Former Supreme Court Justice Ruth Bader Ginsberg often declared, “Women belong in all places where decisions are being made.” I’m guessing she’d agree that it helps if many of those places are already powerful decision-making roles. Last week’s midterm election victories have finally made that possible in Massachusetts. A state whose puzzling record of not electing women to statewide office is officially a thing of the past.
In an awe-inspiring near-clean sweep, Democratic women won five out of six of the state’s top constitutional jobs: Maura Healey as governor-elect, Kim Driscoll as lieutenant governor-elect, Diana DiZoglio as state auditor-elect and Andrea Campbell as attorney general-elect — and the first Black woman to win statewide. Healey made history as the first openly lesbian governor. And, on election night, she and Driscoll became the first two women in the country to simultaneously win governor and lieutenant governor, just ahead of the newly elected Republican team of Arkansas Governor-elect Sarah Huckabee Sanders and Lieutenant Governor-elect Leslie Rutledge.
Massachusetts is now the second state in New England to experience an electoral pink conversion. In 2012, two women in New Hampshire — Ann McLane Kuster (just reelected last week) and Carol Shea-Porter — won the open Congressional seats. They joined the two women already elected to the Senate — Kelly Ayotte and Jeanne Shaheen — creating New Hampshire’s all-female delegation. That was in addition to the victory of then Governor-elect Maggie Hassan, and the two women who were speaker of the House and chief justice of the state Supreme Court. Women were in place to make decisions at the highest levels.

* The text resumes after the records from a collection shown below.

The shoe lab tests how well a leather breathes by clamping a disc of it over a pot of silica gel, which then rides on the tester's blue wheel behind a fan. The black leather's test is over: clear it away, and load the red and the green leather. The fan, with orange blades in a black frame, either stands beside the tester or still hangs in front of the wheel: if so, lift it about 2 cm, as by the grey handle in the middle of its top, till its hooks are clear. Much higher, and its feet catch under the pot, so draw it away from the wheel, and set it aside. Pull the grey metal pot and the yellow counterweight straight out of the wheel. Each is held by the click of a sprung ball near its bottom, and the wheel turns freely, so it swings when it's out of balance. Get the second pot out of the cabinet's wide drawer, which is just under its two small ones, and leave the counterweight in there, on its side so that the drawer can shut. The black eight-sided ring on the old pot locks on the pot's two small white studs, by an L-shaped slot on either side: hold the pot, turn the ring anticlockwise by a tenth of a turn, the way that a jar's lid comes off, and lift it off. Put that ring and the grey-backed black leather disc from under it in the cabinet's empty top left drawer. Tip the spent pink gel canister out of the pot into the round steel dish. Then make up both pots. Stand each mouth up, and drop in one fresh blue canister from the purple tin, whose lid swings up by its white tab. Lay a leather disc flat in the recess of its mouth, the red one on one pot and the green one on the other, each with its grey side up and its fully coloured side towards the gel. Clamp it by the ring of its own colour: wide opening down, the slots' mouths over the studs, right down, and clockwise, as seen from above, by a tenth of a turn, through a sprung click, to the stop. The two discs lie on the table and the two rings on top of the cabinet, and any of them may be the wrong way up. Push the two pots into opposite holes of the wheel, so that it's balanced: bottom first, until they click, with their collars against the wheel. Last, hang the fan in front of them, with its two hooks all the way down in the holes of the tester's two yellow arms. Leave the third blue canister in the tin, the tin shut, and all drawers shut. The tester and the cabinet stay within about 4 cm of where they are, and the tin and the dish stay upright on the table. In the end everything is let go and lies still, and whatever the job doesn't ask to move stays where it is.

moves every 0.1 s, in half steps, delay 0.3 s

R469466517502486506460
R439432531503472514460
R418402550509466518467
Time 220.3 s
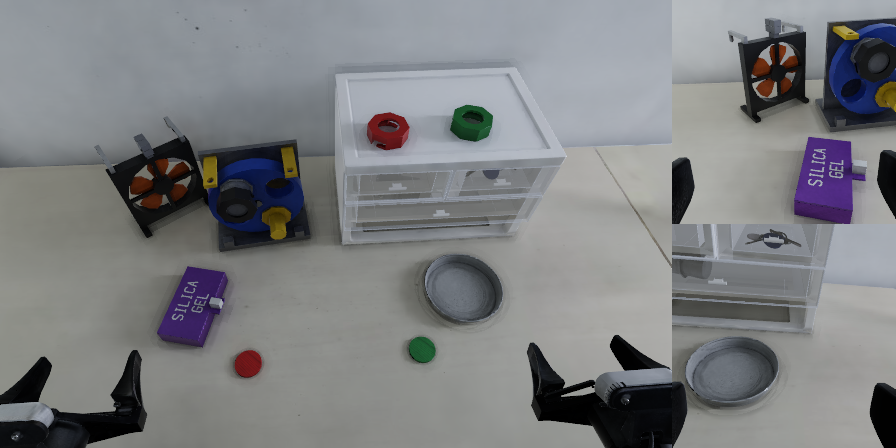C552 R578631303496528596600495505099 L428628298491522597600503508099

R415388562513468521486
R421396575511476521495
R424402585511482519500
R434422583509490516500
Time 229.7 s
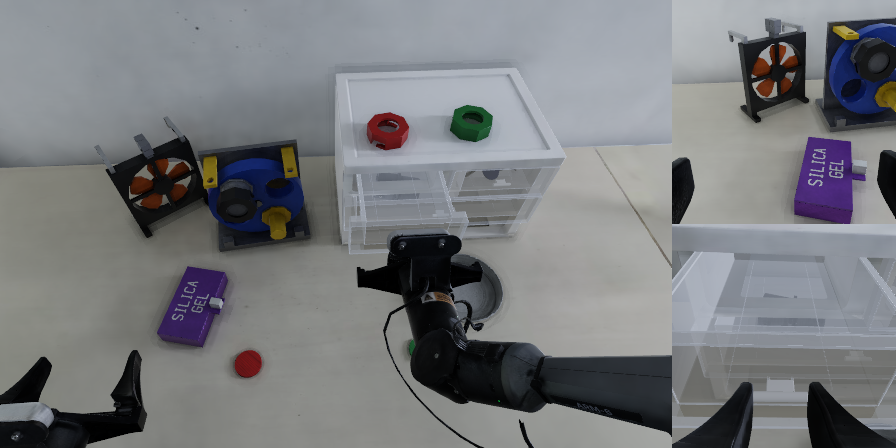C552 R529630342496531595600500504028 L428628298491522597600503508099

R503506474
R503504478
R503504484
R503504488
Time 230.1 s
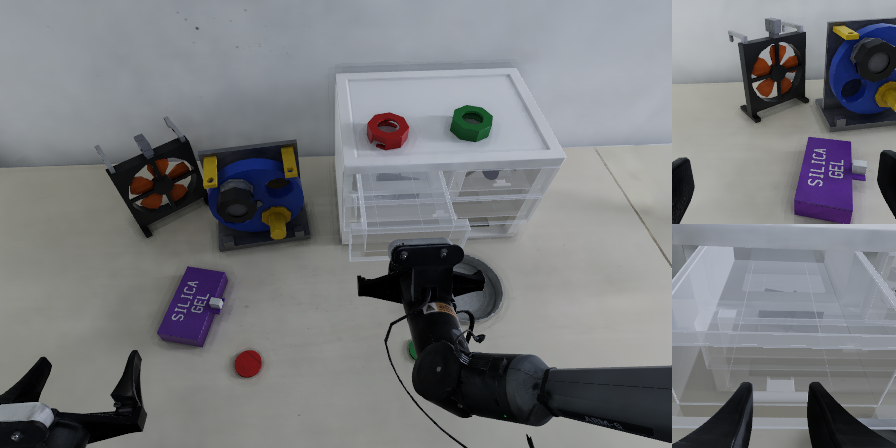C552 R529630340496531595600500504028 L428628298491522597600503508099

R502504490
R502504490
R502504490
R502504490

The path to Massachusetts’ Election Day wins is long, winding and littered with the losses of strong female candidates who couldn’t, in the end, secure the votes or party support, from Tanisha Sullivan’s failed attempt in September’s primary to unseat incumbent Secretary of State William Galvin to acting Gov. Jane Swift’s withdrawal from the 2002 governor’s race. Commenting on the predicted historic female sweep, Swift told the Christian Science Monitor this past September that she wished she hadn’t had to endure an incessant focus on her gender, saying, “I can’t wait for the day … when the women serving in office can talk about the issues … not why they think differently because they have a uterus.”

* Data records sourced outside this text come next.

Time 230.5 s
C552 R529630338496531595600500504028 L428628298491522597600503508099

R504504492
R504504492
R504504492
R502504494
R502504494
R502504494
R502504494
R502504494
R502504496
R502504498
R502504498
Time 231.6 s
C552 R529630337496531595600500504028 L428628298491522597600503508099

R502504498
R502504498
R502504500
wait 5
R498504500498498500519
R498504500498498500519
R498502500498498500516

Like New Hampshire 10 years ago, Massachusetts' five constitutional office winners will serve alongside women in the state Legislature — some newly elected — and Boston Mayor Michelle Wu, who is marking one year in office.

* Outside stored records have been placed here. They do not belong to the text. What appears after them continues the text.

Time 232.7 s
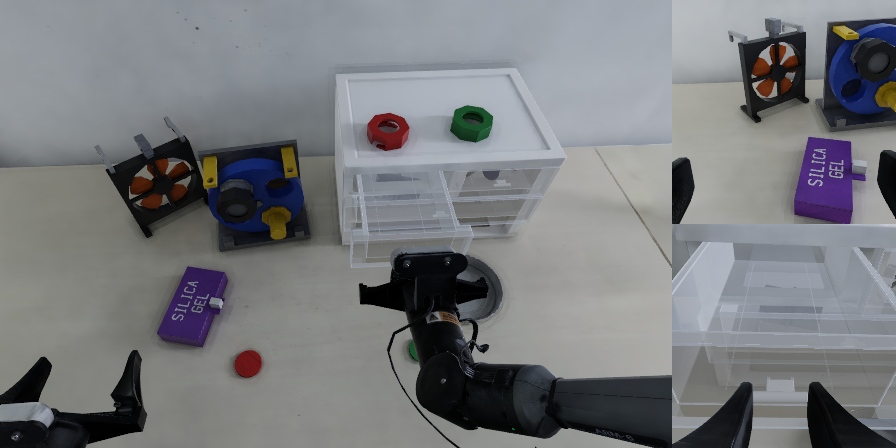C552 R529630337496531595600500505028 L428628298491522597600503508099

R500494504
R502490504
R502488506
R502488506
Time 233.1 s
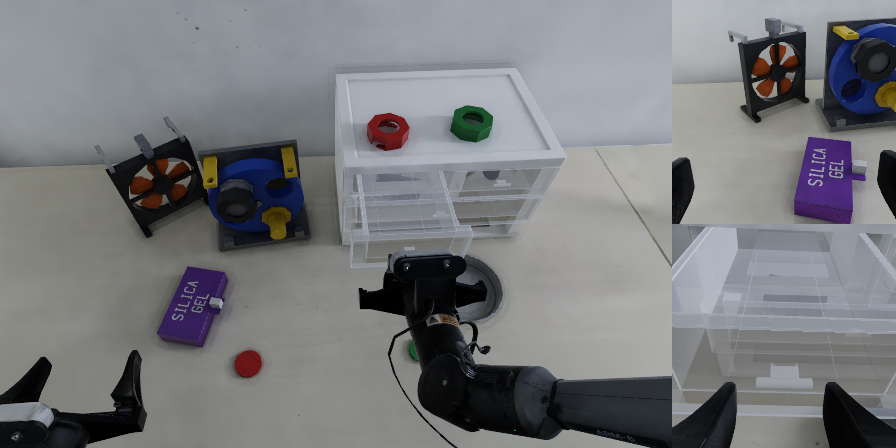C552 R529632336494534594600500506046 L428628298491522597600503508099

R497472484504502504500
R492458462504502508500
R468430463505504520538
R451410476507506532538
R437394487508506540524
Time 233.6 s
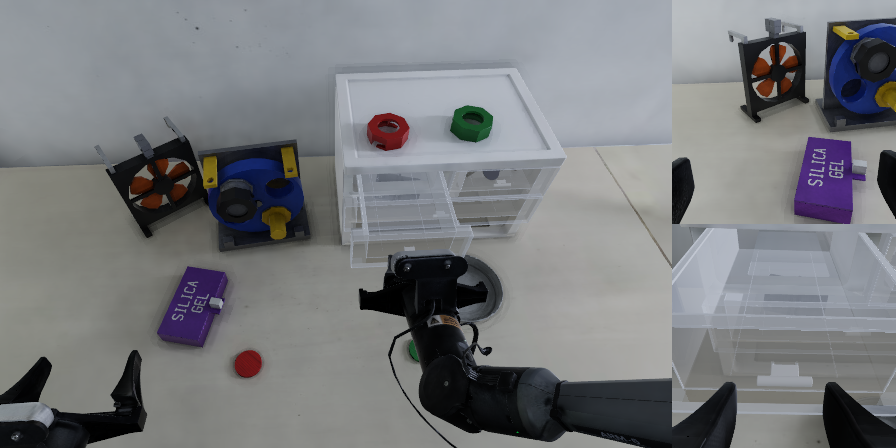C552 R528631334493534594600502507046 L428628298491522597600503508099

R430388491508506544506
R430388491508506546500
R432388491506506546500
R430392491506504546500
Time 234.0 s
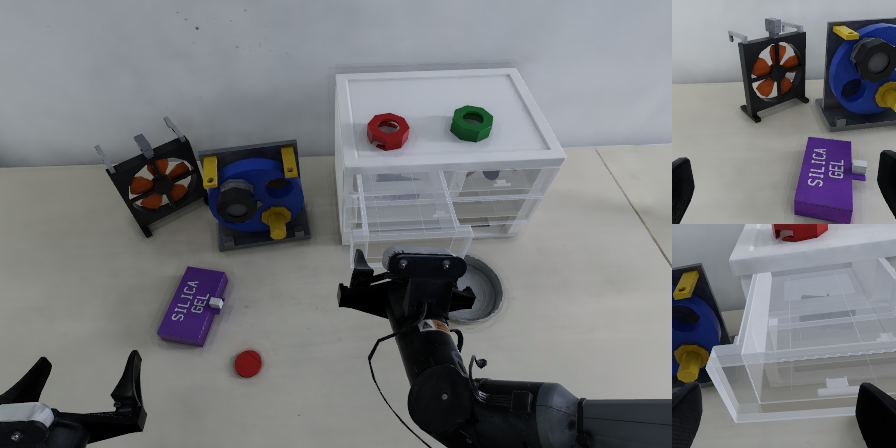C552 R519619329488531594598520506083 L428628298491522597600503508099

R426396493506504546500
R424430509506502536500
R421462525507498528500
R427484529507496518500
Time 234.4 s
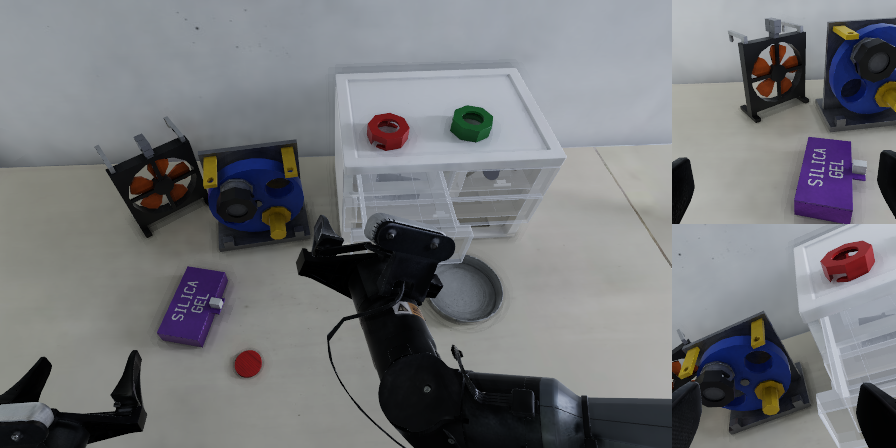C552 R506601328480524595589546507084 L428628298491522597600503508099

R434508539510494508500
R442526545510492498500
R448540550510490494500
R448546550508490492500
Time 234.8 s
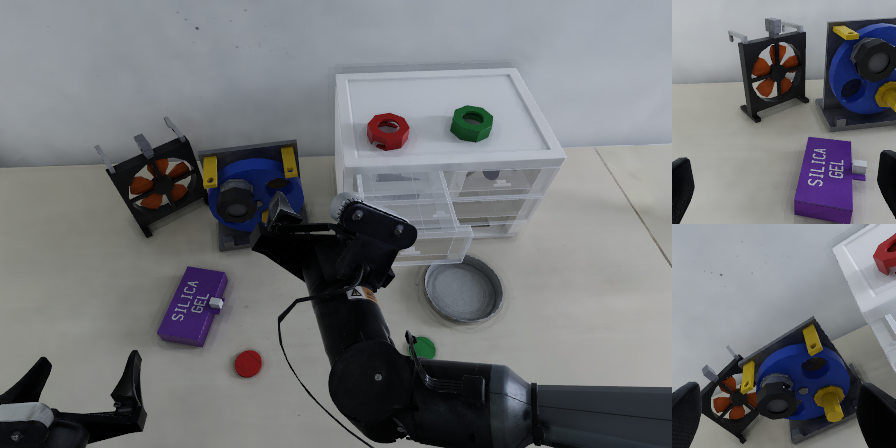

On Election Day, a voter told GBH Morning Edition co-anchor Paris Alston she looked forward to “women in power, supporting each other.” Since there is solid evidence that women leaders approach problem-solving more collaboratively, it’s likely that will happen. There will also be tremendous pressure on this historic group of women leaders to meet the high expectations and deliver on their campaign promises.
But, right now, it’s important to pause and acknowledge those who hammered thousands of cracks at that proverbial glass ceiling until it gave way making this historic election possible. In the words of pathbreaking Grammy-winning performer Lizzo, “It’s about damn time.”